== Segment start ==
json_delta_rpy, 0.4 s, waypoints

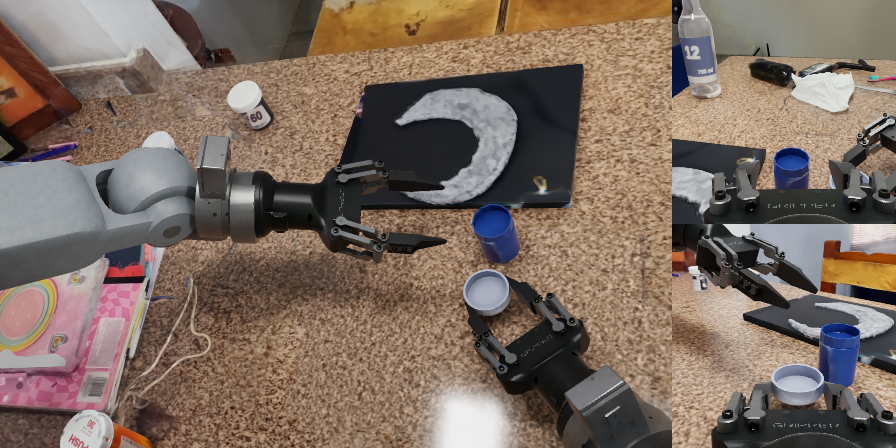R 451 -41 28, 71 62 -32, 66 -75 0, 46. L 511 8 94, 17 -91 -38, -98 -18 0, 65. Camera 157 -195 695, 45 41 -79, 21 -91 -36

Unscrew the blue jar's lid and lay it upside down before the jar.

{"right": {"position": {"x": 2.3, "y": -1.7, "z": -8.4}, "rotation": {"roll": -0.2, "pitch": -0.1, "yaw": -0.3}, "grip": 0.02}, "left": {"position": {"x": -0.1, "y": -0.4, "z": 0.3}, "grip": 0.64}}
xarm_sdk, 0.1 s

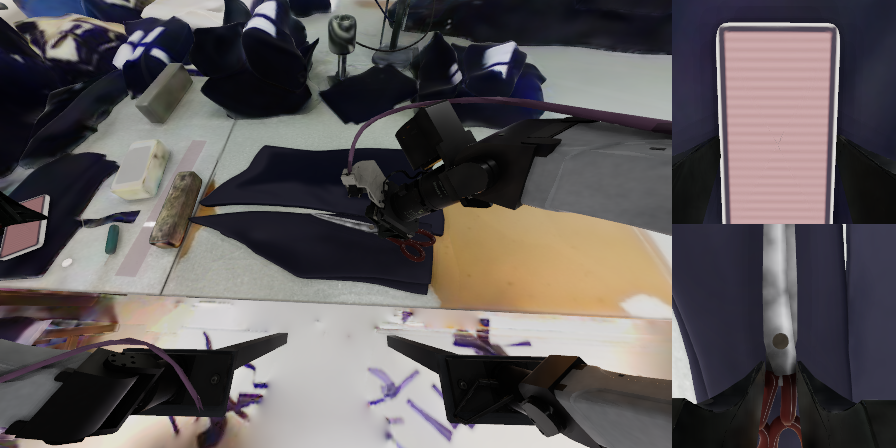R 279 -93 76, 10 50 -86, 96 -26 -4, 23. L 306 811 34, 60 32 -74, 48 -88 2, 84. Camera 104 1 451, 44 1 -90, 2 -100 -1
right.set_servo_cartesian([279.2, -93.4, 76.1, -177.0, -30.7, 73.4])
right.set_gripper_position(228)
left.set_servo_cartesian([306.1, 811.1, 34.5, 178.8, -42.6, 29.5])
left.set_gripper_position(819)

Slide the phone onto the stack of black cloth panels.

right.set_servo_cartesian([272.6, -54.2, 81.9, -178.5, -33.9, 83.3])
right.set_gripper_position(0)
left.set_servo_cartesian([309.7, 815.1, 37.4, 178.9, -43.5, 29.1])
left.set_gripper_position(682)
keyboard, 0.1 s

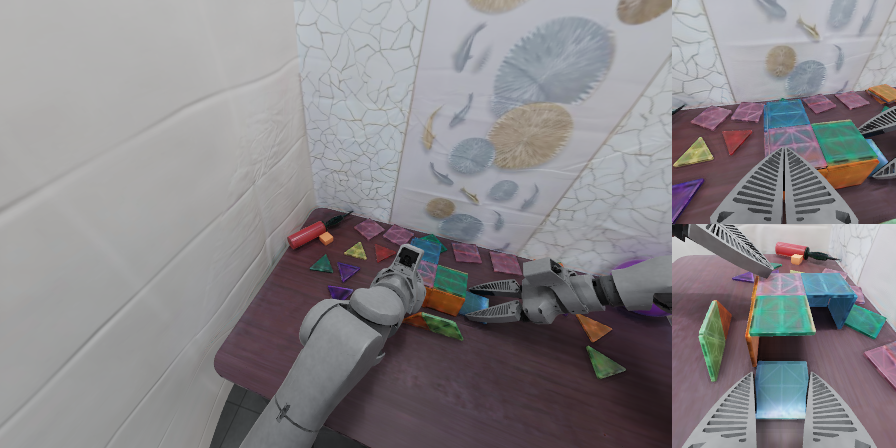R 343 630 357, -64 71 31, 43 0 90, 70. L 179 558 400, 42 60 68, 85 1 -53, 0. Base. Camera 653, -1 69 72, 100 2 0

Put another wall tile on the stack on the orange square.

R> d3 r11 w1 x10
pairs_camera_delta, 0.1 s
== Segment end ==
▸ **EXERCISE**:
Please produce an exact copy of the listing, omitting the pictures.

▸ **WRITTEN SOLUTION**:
json_delta_rpy, 0.4 s, waypoints

R 451 -41 28, 71 62 -32, 66 -75 0, 46. L 511 8 94, 17 -91 -38, -98 -18 0, 65. Camera 157 -195 695, 45 41 -79, 21 -91 -36

Unscrew the blue jar's lid and lay it upside down before the jar.

{"right": {"position": {"x": 2.3, "y": -1.7, "z": -8.4}, "rotation": {"roll": -0.2, "pitch": -0.1, "yaw": -0.3}, "grip": 0.02}, "left": {"position": {"x": -0.1, "y": -0.4, "z": 0.3}, "grip": 0.64}}
xarm_sdk, 0.1 s

R 279 -93 76, 10 50 -86, 96 -26 -4, 23. L 306 811 34, 60 32 -74, 48 -88 2, 84. Camera 104 1 451, 44 1 -90, 2 -100 -1
right.set_servo_cartesian([279.2, -93.4, 76.1, -177.0, -30.7, 73.4])
right.set_gripper_position(228)
left.set_servo_cartesian([306.1, 811.1, 34.5, 178.8, -42.6, 29.5])
left.set_gripper_position(819)

Slide the phone onto the stack of black cloth panels.

right.set_servo_cartesian([272.6, -54.2, 81.9, -178.5, -33.9, 83.3])
right.set_gripper_position(0)
left.set_servo_cartesian([309.7, 815.1, 37.4, 178.9, -43.5, 29.1])
left.set_gripper_position(682)
keyboard, 0.1 s

R 343 630 357, -64 71 31, 43 0 90, 70. L 179 558 400, 42 60 68, 85 1 -53, 0. Base. Camera 653, -1 69 72, 100 2 0

Put another wall tile on the stack on the orange square.

R> d3 r11 w1 x10
pairs_camera_delta, 0.1 s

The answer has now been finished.